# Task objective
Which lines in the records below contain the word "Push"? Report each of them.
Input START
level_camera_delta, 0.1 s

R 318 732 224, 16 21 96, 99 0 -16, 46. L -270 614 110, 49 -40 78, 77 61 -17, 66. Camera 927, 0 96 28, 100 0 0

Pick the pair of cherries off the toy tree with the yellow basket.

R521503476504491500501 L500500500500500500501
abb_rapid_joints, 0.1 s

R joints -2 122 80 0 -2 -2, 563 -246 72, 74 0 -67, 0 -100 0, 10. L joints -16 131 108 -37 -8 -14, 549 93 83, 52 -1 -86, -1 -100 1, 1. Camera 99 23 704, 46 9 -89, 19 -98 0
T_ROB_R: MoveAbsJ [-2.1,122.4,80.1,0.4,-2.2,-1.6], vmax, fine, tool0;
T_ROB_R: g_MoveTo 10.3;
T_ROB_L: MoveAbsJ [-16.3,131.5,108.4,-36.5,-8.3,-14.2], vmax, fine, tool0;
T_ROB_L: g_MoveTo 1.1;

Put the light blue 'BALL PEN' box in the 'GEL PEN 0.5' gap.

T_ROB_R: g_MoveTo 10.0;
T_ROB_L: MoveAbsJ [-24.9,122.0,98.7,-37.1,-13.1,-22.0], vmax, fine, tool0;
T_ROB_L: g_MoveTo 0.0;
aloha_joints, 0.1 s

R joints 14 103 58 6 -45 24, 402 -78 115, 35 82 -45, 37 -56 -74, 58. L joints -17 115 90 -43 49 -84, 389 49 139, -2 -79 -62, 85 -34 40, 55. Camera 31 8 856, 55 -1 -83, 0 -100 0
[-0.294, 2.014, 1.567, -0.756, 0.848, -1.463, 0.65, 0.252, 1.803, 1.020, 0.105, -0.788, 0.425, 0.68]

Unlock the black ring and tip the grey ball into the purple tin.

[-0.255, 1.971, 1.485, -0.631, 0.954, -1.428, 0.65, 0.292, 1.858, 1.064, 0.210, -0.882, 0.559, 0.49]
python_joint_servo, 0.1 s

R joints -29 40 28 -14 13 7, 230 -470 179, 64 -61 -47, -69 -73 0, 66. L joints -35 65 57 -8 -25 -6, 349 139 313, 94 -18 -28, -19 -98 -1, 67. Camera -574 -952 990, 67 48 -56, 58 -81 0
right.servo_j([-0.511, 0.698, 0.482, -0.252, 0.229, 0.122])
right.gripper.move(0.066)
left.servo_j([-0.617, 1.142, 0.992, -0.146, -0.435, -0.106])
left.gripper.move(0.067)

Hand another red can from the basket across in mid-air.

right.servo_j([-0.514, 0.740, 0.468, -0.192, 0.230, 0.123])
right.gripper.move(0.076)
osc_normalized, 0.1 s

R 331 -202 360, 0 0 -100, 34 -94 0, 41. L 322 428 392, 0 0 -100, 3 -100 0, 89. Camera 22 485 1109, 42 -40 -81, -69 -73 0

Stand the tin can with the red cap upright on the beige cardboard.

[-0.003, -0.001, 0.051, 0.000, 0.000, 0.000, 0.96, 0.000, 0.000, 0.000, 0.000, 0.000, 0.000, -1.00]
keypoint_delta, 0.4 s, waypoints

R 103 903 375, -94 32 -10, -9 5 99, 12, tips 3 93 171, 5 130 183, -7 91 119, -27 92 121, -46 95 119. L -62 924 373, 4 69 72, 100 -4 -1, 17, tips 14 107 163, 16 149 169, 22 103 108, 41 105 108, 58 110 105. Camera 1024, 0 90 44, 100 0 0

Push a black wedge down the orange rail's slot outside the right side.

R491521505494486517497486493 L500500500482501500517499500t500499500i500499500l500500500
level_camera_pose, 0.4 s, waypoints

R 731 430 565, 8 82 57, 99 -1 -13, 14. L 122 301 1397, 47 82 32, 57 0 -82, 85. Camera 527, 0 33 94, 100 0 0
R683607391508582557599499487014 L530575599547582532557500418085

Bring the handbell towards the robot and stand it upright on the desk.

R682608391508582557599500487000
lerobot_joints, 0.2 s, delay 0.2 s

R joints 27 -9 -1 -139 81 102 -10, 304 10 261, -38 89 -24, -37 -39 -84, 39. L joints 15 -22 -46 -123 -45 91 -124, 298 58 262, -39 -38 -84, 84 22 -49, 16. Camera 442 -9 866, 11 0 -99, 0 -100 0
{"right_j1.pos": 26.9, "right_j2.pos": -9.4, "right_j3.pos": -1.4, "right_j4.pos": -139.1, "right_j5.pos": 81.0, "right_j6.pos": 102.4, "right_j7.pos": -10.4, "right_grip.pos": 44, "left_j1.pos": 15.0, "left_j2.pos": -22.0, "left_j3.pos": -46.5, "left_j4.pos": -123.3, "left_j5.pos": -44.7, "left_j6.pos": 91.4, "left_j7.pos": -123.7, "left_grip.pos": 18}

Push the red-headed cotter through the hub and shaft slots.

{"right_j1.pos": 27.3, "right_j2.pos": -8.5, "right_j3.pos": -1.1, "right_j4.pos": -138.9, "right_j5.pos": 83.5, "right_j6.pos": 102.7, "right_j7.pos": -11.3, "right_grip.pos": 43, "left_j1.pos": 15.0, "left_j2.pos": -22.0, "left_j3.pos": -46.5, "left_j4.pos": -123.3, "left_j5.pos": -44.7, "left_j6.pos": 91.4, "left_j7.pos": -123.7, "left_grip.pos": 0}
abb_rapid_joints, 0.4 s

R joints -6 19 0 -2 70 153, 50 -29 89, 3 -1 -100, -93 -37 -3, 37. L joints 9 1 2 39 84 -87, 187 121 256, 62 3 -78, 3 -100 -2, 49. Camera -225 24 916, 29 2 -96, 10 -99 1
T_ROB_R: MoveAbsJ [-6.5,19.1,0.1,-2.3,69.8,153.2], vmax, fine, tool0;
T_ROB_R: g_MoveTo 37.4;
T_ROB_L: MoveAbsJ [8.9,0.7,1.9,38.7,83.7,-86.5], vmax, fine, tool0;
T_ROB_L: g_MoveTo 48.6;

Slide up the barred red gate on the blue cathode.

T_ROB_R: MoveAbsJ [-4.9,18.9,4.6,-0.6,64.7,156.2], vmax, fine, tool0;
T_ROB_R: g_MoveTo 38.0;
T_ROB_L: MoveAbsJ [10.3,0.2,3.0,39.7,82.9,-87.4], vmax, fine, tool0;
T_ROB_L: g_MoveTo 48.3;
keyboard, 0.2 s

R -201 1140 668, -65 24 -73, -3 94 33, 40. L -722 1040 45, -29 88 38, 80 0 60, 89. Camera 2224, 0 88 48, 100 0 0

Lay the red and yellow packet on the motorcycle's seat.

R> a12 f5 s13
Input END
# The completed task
Push a black wedge down the orange rail's slot outside the right side.
Push the red-headed cotter through the hub and shaft slots.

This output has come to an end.